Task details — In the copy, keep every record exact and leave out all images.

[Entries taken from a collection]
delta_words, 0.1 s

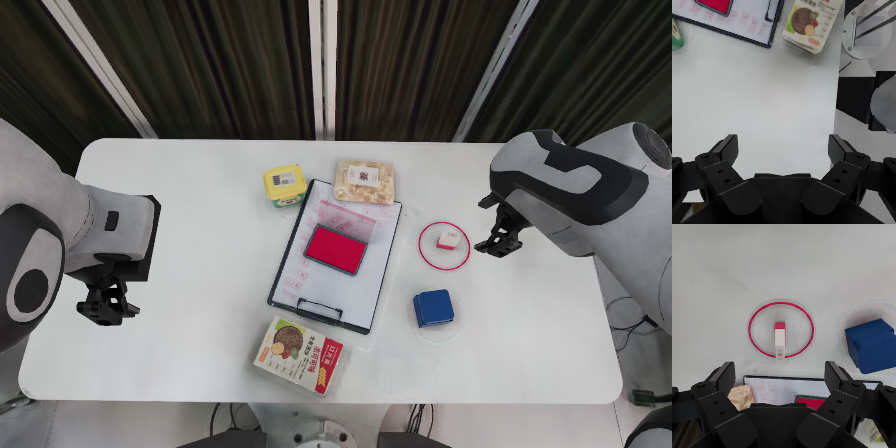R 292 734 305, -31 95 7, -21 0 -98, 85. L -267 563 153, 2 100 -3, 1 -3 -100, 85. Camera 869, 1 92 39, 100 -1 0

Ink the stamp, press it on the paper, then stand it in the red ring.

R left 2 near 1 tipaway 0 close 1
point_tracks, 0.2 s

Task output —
delta_words, 0.1 s

R 292 734 305, -31 95 7, -21 0 -98, 85. L -267 563 153, 2 100 -3, 1 -3 -100, 85. Camera 869, 1 92 39, 100 -1 0

Ink the stamp, press it on the paper, then stand it in the red ring.

R left 2 near 1 tipaway 0 close 1
point_tracks, 0.2 s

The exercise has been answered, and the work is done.